Open a terminal window and run following command:
git clone https://github.com/lucidworks/fusion-cloud-native.git

Install Grafana

  1. In your local fusion-cloud-native repository, run the following command for your <cluster> and <namespace>:
    ./install-prom.sh -c <cluster> -n <namespace>
    
    The following is a sample output. The errors are related to resource limits on the sample cluster, and can be ignored.

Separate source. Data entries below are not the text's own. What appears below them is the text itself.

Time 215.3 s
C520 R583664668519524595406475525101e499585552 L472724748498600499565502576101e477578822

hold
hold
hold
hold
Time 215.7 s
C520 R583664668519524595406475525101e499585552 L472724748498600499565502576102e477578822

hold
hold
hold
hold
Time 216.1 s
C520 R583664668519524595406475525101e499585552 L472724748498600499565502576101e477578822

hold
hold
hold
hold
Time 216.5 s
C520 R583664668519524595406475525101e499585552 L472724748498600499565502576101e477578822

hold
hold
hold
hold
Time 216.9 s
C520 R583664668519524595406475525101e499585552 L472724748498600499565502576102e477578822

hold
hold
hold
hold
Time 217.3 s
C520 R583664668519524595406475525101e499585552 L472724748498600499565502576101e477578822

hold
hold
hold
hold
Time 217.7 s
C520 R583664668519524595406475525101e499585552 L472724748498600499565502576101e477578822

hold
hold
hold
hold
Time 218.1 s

Similar errors may display for your cluster, and do not impact Grafana logging.
    Adding the stable chart repo to helm repo list
    "prometheus-community" already exists with the same configuration, skipping
    "grafana" already exists with the same configuration, skipping
    
    Installing Prometheus and Grafana for monitoring Fusion metrics ... this can take a few minutes.
    
    Hang tight while we grab the latest from your chart repositories...
    ...Successfully got an update from the "ckotzbauer" chart repository
    ...Successfully got an update from the "lucidworks" chart repository
    ...Successfully got an update from the "grafana" chart repository
    ...Successfully got an update from the "prometheus-community" chart repository
    Update Complete. ⎈Happy Helming!⎈
    Saving 2 charts
    Downloading prometheus from repo https://prometheus-community.github.io/helm-charts
    Downloading grafana from repo https://grafana.github.io/helm-charts
    Deleting outdated charts
    Release "fe-foundry-monitoring" does not exist. Installing it now.
    Error: context deadline exceeded
    
    
    Successfully installed Prometheus and Grafana into the fe-foundry namespace.
    
    NAME                 	NAMESPACE 	REVISION	UPDATED                             	STATUS  	CHART                  	APP VERSION
    fe-foundry           	fe-foundry	11      	2023-08-07 15:10:55.373825 -0700 PDT	deployed	fusion-5.8.0           	5.8.0
    fe-foundry-jupyter   	fe-foundry	2       	2023-07-20 11:29:38.481329 -0700 PDT	deployed	fusion-jupyter-0.2.5   	1.0
    fe-foundry-monitoring	fe-foundry	1       	2023-08-10 11:41:06.113257 -0700 PDT	failed  	fusion-monitoring-1.0.1	1.0.1
    
  2. Using the Grafana service endpoint in the newly-installed Grafana helm release, run the following command:
    kubectl get services
    
    The following is a sample output.
    NAME          TYPE           CLUSTER-IP     EXTERNAL-IP    PORT(S)          AGE
    grafana       LoadBalancer   <IP Address>   <IP Address>  3000:32589/TCP    87m
    
    If the output does not display, run the following command to expose Grafana, including an EXTERNAL_IP for your Grafana LoadBalancer service:
    kubectl expose deployment <grafana-deployment-name> --type=LoadBalancer --name=grafana --port=3000 --target-port=3000
    

Install Loki

To obtain Loki from the helm chart repository, run the following command for the unique <loki-release-name> for your cluster:
helm upgrade --install <loki-release-name> --namespace=<namespace> grafana/loki-stack
If you do no enter the <loki-release-name> correctly, an error similar to the following displays:
Error: rendered manifests contain a resource that already exists. Unable to continue with install: PodSecurityPolicy "loki" in namespace "" exists and cannot be imported into the current release: invalid ownership metadata; annotation validation error: key "meta.helm.sh/release-namespace" must equal "fe-foundry": current value is "ps-intl".
If the helm upgrade is successful, the following is a sample output.
Release "fe-foundry-loki" does not exist. Installing it now.
W0810 11:47:07.890370   39624 warnings.go:70] policy/v1beta1 PodSecurityPolicy is deprecated in v1.21+, unavailable in v1.25+
W0810 11:47:09.396246   39624 warnings.go:70] policy/v1beta1 PodSecurityPolicy is deprecated in v1.21+, unavailable in v1.25+
NAME: fe-foundry-loki
LAST DEPLOYED: Thu Aug 10 11:47:07 2023
NAMESPACE: fe-foundry
STATUS: deployed
REVISION: 1
NOTES:
The Loki stack has been deployed to your cluster. Loki can now be added as a datasource in Grafana.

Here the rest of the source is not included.